Soon after the Kress store was closed, at 5:05 PM, an ambulance arrived. A doctor disembarked and went inside, with police blocking the entrance behind him. Unaware that Clara Crowder, a white sales clerk, had fainted, no one in the group of women with Louise Thompson knew why the ambulance had been called. L. F. Coles, also on the street at that time, unsuccessfully asked several people around him why the ambulance was there, including a police officer who said it was none of their business. About ten minutes later, the doctor returned alone, and the ambulance left. Crowder’s condition did not require her admission to the hospital; instead, she went home, to 473 West 158th Street, well north of Harlem.

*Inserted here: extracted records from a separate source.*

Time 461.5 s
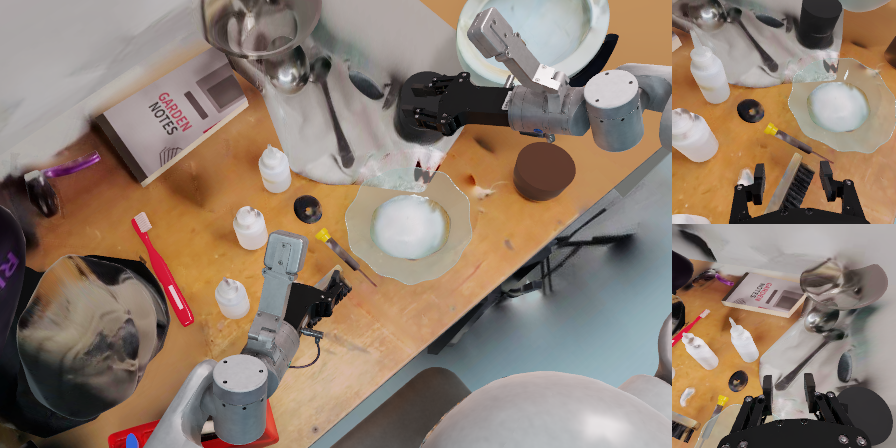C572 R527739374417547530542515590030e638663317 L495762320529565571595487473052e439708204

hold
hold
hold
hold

Around the same time, rumors about what had happened in the Kress store were being shared almost three blocks away. An unnamed Black man entered the office of the Young Liberators, at 262 Lenox Avenue near the corner of Lenox Avenue and 123rd Street, looking for who was in charge. The organization was one of several groups set up by the Communist Party in the 1930s as part of efforts to establish itself in Harlem. Its offices were the closest of those groups to the Kress store. The Young Liberators had also gained recognition six months earlier for leading a boycott campaign that had won jobs for Black workers at the nearby Empire Cafeteria. The unnamed man spoke to Joe Taylor, the Black leader of the multiracial organization, telling him that “a negro boy had been beaten nearly to death in the Kress store,” and demanded to know what he was going to do about it. Taylor immediately set off to the store to investigate; other Young Liberators likely joined him. The rumored incident represented an opportunity for the Communist Party to continue its efforts to prove itself to the Harlem community by leading protests against racial injustice, but also a threat to the interracial ties among workers they sought to create. On the way, Taylor encountered two Black men who told him that police had injured a Black woman in the Kress store. He sent them on to the Young Liberators office to give that information to “the people upstairs,” who were preparing placards and a leaflet to protest what had happened.

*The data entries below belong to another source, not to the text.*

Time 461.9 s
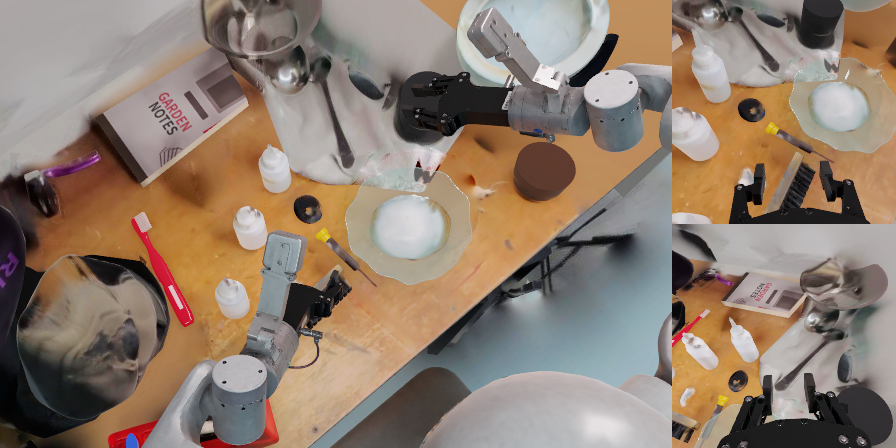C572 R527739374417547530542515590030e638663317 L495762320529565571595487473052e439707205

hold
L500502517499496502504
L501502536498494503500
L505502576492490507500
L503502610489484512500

When Taylor arrived on 125th Street, he could not get inside the Kress store. Police officers moved on anyone who stopped in front of the store, so groups had gathered at the intersections with 8th Avenue and 7th Avenue, and across the street, in front of the Apollo Theater. Rumors about what had happened in the store escalated from a beating to a death. A woman came up to a group including Louise Thompson screaming that “the boy was killed.” Somebody had told her that they had seen him carried out of the rear entrance of the Kress store on a stretcher covered by a sheet. As Thompson and her companions walked along 125th Street to 8th Avenue and then back past 7th Avenue to Lenox Avenue, they passed “little knots of people” and heard claims that the boy had died being shared. Seeking information about the rumors, Taylor set off for the West 123rd Street police station, two blocks to the south.